In images widely shared on social media, a reportage broadcast Wednesday on the French channel TF1 showed some pro-independence supporters wearing T-shirts adorned with the Azerbaijani flag.

Tensions between Paris and Baku have grown in the wake of the 2020 war and 2023 lightning offensive that Azerbaijan waged to regain control of its breakaway Nagorno-Karabakh region from ethnic Armenian separatists.

France is a traditional ally of Christian Armenia, Azerbaijan’s neighbour and historic rival, and is also home to a large Armenian diaspora.

Darmanin said Azerbaijan – led since 2003 by President Ilham Aliyev, who succeeded his father Heydar – was a “dictatorship”.

On Wednesday, the Paris government also banned social network TikTok from operating in New Caledonia.

Tiktok, whose parent company is Chinese, has been widely used by protesters. Critics fear it is being employed to spread disinformation coming from foreign countries.

Azerbaijan invited separatists from the French territories of Martinique, French Guiana, New Caledonia and French Polynesia to Baku for a conference in July 2023.

The meeting saw the creation of the “Baku Initiative Group”, whose stated aim is to support “French liberation and anti-colonialist movements”.

The group published a statement this week condemning the French parliament’s proposed change to New Caledonia’s constitution, which would allow outsiders who moved to the territory at least 10 years ago the right to vote in its elections.

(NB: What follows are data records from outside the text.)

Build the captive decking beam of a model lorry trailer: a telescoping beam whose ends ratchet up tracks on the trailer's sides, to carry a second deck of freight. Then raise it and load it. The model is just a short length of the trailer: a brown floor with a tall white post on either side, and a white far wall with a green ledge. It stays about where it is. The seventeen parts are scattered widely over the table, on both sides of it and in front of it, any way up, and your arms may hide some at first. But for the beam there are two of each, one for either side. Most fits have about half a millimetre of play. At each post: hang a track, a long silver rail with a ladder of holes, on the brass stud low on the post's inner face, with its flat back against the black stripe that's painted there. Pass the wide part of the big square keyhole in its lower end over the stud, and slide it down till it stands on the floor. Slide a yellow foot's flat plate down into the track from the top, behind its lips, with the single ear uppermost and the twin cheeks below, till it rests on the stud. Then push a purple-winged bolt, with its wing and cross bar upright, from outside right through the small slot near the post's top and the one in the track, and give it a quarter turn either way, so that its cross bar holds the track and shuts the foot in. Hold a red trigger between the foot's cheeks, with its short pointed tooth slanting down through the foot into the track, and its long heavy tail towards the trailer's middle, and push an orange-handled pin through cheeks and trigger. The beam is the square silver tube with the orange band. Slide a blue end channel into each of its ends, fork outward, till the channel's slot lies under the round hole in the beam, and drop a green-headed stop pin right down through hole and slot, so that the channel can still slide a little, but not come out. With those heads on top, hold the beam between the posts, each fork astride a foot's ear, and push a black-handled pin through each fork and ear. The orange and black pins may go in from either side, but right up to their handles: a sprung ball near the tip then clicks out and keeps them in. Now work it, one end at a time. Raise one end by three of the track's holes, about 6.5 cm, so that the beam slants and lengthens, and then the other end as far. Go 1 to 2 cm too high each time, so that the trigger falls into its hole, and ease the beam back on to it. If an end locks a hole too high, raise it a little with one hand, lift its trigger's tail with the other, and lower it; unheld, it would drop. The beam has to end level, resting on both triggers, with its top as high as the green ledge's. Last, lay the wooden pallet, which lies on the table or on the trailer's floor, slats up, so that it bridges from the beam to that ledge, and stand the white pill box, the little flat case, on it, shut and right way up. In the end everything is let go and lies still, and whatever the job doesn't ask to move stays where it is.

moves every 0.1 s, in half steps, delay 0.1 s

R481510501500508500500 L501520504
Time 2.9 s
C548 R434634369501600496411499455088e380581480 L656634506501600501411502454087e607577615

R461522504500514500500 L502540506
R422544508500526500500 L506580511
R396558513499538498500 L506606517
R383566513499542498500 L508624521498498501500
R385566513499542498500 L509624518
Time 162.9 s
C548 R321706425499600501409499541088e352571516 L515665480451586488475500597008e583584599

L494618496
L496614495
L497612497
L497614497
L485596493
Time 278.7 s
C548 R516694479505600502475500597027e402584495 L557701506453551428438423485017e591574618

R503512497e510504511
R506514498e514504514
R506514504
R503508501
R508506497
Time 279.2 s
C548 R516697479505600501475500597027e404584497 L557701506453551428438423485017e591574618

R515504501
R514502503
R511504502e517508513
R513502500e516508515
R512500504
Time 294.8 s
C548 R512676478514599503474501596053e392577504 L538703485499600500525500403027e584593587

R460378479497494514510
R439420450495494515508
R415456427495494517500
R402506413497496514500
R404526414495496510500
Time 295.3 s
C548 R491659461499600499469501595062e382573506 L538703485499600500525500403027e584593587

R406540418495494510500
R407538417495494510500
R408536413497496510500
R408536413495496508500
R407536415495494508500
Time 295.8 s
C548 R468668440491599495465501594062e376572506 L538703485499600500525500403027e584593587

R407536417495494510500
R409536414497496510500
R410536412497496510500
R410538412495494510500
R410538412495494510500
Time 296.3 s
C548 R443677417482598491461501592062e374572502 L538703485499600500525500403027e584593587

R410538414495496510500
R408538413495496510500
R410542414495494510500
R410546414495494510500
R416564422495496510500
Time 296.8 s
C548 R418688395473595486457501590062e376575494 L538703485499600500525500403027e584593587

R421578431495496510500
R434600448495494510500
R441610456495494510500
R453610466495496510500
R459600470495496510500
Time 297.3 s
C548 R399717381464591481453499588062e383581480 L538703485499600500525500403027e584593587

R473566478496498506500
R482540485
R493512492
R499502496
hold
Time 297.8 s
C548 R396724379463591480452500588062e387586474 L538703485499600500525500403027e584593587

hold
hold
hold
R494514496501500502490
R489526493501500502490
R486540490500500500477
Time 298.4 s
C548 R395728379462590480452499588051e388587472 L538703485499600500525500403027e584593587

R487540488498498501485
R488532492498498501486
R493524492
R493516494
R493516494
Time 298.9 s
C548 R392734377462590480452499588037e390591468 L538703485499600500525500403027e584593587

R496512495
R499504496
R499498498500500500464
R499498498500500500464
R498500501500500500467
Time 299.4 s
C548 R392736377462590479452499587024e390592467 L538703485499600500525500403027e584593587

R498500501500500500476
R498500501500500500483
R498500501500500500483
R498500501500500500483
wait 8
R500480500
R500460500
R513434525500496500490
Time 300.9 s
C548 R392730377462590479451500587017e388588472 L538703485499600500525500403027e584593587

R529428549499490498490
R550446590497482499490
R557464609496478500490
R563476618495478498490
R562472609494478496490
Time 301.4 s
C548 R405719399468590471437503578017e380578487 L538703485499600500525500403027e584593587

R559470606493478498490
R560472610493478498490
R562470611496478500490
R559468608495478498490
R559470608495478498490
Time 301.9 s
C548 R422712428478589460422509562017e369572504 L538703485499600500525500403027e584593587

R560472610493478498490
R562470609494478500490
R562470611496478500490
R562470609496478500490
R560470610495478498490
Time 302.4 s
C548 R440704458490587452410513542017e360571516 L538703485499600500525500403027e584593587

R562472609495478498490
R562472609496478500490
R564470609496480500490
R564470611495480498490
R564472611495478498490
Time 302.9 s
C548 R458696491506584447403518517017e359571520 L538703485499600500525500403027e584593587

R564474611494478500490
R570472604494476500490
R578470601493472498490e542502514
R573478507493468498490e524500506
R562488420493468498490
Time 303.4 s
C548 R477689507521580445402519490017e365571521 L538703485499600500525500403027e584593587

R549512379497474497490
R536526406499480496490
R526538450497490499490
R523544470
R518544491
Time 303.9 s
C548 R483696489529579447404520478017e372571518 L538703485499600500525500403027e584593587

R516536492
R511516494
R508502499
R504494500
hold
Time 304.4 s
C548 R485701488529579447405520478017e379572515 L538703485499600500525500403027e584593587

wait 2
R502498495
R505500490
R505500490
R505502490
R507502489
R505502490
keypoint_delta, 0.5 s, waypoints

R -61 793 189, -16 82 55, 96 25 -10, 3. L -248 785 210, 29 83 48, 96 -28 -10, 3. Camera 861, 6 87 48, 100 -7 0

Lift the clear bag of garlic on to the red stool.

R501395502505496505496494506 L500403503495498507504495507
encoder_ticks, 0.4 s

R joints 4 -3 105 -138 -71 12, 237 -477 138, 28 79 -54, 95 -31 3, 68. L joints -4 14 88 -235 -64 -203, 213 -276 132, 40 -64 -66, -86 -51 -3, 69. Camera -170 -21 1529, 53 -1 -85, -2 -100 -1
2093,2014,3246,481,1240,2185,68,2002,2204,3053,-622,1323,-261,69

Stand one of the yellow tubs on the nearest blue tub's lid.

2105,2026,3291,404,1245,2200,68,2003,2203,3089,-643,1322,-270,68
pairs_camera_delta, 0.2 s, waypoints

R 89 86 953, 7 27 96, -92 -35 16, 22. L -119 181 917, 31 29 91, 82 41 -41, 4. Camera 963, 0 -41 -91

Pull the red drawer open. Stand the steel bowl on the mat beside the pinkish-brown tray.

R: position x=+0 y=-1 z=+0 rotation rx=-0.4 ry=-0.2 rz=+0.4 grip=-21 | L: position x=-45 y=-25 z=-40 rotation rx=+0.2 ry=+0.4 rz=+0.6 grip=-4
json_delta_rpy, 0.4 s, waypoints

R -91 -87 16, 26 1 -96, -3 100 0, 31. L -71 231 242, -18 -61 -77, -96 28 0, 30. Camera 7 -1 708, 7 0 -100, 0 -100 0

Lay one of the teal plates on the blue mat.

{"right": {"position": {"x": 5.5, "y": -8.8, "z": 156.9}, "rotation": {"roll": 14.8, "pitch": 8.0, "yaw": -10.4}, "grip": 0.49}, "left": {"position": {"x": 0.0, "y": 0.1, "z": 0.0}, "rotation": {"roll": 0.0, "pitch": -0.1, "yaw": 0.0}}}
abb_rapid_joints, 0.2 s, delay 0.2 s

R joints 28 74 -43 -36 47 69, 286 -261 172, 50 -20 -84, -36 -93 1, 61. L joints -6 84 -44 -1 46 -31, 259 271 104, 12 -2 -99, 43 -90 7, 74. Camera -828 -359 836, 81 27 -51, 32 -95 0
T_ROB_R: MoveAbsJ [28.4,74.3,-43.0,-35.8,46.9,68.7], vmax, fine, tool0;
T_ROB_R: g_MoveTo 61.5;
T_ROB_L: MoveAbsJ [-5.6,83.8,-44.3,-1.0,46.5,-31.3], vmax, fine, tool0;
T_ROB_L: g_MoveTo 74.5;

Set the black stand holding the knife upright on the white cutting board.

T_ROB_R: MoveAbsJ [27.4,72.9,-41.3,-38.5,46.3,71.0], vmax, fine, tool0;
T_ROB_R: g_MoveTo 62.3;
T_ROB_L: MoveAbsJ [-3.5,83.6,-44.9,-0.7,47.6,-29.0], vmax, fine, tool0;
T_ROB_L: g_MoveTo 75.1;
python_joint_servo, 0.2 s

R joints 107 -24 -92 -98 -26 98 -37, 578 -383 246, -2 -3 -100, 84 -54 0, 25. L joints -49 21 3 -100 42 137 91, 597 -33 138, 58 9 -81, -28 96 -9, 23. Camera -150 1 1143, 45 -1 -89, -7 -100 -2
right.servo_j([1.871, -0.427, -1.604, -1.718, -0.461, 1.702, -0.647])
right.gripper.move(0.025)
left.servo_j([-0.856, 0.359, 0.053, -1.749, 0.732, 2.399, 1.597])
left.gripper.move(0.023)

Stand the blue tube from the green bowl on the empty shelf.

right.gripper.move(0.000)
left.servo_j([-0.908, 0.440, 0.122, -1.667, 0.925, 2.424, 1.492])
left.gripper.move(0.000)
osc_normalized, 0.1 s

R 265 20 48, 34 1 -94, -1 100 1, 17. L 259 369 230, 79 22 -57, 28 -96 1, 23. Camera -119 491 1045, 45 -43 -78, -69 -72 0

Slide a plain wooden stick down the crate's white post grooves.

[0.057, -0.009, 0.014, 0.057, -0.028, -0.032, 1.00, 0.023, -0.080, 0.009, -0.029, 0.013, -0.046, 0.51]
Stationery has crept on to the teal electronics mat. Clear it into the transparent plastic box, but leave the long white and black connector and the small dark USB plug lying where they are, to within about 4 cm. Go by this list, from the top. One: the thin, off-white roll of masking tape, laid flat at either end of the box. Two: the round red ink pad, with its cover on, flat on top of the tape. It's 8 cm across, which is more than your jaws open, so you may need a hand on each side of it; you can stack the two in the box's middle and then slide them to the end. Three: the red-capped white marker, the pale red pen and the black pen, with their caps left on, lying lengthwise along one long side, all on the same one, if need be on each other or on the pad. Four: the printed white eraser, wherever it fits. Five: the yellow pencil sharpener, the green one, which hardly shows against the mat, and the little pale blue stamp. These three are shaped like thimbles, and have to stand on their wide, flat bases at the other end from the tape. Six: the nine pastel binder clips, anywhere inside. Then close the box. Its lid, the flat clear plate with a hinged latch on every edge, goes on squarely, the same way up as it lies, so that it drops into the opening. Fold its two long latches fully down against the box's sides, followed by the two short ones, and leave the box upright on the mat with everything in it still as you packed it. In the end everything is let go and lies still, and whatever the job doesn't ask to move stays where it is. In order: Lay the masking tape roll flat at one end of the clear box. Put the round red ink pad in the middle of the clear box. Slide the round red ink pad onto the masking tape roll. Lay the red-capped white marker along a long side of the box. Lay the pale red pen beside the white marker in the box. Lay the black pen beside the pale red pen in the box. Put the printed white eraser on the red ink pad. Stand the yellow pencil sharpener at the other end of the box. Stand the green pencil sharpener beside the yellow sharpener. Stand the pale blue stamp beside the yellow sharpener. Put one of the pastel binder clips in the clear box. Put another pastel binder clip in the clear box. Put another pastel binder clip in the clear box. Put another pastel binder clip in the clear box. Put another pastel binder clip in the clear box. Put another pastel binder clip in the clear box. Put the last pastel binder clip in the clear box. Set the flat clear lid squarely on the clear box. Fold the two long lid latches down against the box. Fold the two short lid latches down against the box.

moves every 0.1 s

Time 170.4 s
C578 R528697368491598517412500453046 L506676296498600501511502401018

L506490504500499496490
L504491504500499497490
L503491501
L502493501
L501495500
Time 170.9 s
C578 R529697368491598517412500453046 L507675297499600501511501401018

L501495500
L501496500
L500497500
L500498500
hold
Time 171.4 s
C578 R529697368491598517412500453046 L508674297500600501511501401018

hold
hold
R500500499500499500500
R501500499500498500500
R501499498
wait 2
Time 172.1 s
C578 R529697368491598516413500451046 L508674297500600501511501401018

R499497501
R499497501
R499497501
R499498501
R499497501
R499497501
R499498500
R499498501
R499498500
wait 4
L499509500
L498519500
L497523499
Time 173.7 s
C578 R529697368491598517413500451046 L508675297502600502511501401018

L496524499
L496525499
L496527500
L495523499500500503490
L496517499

Pro-independence forces say that would dilute the vote of Kanaks, who make up about 40 percent of the population.

“We stand in solidarity with our Kanak friends and support their fair struggle,” the Baku Initiative Group said.

Raphael Glucksmann, the lawmaker heading the list for the French Socialists in June’s European Parliament elections, told Public Senat television that Azerbaijan had made “attempts to interfere… for months”.

He said the underlying problem behind the unrest was a domestic dispute over election reform, not agitation fomented by “foreign actors”.

But he accused Azerbaijan of “seizing on internal problems.”

A French government source, who asked not to be named, said pro-Azerbaijani social media accounts had on Wednesday posted an edited montage purporting to show two white police officers with rifles aimed at dead Kanaks.

“It’s a pretty massive campaign, with around 4,000 posts generated by (these) accounts,” the source told AFP.

“They are reusing techniques already used during a previous smear campaign called Olympia.”

In November, France had already accused actors linked to Azerbaijan of carrying out a disinformation campaign aimed at damaging its reputation over its ability to host the Olympic Games in Paris. Baku also rejected these accusations.